テナント設定で「認定済み」機能を有効化する

「認定済み」の機能は、デフォルトでは「オフ」になっているため、これを使いたい場合、管理ポータルから設定変更が必要です。

1.管理ポータルの画面(https://app.powerbi.com/admin-portal/tenantSettings)を開き、「テナント設定」から、「エクスポートと共有の設定」で、「認定資格」の項目を開きます。

2.認定済みの機能を使う場合、この「認定資格」を有効化し、適用先を設定します。

適用先で、特定のセキュリティグループ等を設定することで、設定された Power BI管理者 が、コンテンツを『認定済み』として承認できるようになります。

3.設定を変更したら、[適用]ボタンをクリックして保存します。

パワ実

ここまでが、管理者側で最初にやっておく準備になります。

コンテンツの「昇格」「認定済み」を設定

次に、実際のレポートやセマンティックモデル側での設定を見ていきます。

1.レポートでの設定方法は、承認したいレポートの「…(三点リーダー)」から、「設定」をクリックします。

2.「承認」というセクションから、「昇格」と「認定済み」の設定を行います。

3.セマンティックモデルの設定もレポートと同様、「…(三点リーダー)」から、「設定」をクリックします。

4.「承認と検出」というセクションで同様に、「昇格」と「認定済み」の設定を行います。

このとき、「検出可能にする」にチェックを入れると、このセマンティックモデルにアクセス権がないユーザーもこのデータを見つけ、アクセス権を要求することができるようになります。

ミムチ

アクセス権のないユーザーには見せたくない場合、ここをオフにしておく必要があるのですな。

このようにして、昇格、認定済みの設定、検出可能の設定まで含めて、コンテンツ側の準備が整いました。

OneLakeカタログで承認されたコンテンツを確認

OneLakeカタログから、承認されたコンテンツを確認する流れを紹介します。

OneLakeカタログは、Power BI / Microsoft Fabric内にあるデータ資産(セマンティックモデル、レポート、データフローなど)を横断的に検索・発見できる中央カタログです。
組織内の「信頼できるデータ」を見つけやすくするためのポータルのような役割を担っています。

1.「OneLakeカタログ」を開き、「承認済み項目」をみると、「昇格」や「認定済み」を設定したコンテンツが、一覧の中でも分かりやすく表示されるようになります。
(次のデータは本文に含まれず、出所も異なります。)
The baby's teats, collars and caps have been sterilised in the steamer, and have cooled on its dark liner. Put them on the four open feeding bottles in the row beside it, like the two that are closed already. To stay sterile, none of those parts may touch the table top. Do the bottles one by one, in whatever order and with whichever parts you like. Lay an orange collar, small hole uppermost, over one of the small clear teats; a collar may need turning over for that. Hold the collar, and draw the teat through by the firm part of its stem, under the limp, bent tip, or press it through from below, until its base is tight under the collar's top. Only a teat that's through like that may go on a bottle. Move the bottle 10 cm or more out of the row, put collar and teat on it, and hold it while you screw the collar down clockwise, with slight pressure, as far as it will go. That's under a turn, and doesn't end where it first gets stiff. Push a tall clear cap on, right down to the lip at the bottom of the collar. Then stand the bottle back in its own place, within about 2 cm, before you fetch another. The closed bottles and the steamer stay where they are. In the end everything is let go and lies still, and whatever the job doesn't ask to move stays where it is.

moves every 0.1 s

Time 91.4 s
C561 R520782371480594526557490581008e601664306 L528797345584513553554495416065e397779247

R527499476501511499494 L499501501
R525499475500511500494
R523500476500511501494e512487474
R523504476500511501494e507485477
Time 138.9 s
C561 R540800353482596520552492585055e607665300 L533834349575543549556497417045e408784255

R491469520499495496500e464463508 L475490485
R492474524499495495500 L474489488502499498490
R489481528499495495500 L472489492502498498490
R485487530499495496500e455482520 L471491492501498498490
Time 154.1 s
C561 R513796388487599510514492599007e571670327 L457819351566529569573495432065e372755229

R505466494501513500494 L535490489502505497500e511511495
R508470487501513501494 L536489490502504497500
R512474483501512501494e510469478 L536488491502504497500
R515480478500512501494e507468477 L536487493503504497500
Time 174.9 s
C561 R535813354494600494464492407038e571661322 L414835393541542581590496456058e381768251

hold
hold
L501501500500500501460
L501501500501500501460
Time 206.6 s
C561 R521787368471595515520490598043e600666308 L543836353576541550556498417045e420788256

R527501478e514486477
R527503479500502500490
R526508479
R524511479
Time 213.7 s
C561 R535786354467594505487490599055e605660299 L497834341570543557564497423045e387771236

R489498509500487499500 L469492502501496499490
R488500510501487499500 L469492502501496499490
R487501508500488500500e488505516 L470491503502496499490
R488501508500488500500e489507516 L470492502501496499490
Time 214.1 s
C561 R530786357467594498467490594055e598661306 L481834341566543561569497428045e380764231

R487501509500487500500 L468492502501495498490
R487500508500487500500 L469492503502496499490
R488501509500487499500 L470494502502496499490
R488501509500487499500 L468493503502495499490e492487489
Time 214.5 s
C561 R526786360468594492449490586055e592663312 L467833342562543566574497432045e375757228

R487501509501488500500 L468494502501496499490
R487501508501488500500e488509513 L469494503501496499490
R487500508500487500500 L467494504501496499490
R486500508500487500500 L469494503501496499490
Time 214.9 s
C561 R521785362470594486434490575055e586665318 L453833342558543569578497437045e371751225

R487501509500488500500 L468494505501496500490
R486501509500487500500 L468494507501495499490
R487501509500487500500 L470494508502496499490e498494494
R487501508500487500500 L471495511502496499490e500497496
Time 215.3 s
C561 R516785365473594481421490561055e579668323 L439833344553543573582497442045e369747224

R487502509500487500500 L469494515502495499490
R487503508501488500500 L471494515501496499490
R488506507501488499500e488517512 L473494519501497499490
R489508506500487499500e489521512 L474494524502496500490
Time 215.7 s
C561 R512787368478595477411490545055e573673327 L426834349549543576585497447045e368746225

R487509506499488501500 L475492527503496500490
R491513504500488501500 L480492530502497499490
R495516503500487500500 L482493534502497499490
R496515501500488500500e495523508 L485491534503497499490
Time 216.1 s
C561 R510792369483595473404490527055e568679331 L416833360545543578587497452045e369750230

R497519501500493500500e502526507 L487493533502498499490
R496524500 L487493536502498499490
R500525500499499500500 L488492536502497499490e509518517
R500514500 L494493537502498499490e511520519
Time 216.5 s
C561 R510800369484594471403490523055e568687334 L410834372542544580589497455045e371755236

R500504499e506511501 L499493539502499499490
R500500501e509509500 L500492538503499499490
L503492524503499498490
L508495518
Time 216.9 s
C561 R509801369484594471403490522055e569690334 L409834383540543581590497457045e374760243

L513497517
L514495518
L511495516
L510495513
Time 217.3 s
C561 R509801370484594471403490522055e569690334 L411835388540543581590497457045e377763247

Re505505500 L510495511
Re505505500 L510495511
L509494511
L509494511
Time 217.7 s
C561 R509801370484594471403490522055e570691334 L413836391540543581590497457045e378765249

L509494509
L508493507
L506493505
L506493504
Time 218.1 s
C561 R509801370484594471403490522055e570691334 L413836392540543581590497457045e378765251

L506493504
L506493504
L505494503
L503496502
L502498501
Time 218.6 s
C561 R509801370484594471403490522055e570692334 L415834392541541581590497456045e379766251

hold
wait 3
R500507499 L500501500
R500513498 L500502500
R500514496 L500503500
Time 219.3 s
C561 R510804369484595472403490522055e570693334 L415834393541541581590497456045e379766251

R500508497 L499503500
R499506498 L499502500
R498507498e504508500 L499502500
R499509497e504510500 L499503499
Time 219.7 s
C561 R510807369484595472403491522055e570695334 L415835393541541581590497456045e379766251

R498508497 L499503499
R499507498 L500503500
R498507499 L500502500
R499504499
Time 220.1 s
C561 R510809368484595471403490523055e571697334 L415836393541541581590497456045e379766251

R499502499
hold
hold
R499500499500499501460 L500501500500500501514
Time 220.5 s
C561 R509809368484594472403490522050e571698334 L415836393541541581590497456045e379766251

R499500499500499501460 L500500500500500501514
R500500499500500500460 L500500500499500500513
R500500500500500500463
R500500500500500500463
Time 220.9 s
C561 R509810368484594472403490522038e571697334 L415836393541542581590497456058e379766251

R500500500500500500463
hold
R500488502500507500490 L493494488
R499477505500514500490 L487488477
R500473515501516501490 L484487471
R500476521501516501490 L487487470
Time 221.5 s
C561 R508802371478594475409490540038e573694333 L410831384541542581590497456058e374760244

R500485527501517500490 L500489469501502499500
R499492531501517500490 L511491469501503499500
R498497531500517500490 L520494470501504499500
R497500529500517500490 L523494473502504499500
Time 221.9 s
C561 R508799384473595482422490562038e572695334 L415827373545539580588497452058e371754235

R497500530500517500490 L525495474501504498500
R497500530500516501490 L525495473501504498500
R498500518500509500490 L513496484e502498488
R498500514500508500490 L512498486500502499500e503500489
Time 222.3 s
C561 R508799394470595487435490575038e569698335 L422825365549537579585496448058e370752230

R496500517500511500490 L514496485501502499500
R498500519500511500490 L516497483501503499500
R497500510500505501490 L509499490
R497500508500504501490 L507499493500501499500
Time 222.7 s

ここでは、レポートやセマンティックモデル等、コンテンツの種類ごとに「昇格」や「認定済み」のコンテンツを確認することができます。

このように、Power BIでレポートやセマンティックモデルで、昇格・認定済みの設定をすることができました。

パワ実

この承認機能を使うことで、組織内で重要なコンテンツ等を拡散することができるので、ぜひ活用してみてください!

さいごに

この記事では、Power BIの「昇格」「認定済み」機能について紹介しました。

「昇格」や「認定済み」を設定することで、重要なレポートやセマンティックモデルを目立たせ、組織内で広めることができます。

「認定済み」は、組織で公式データとして活用できるデータの位置づけとなり、テナントの設定で、Power BI管理者としたユーザーのみが設定可能です。

パワ実

特に「認定済み」は、組織での運用ルールをきちんと決めてから使いましょう!

ABOUT ME
パワ実(Microsoft MVP)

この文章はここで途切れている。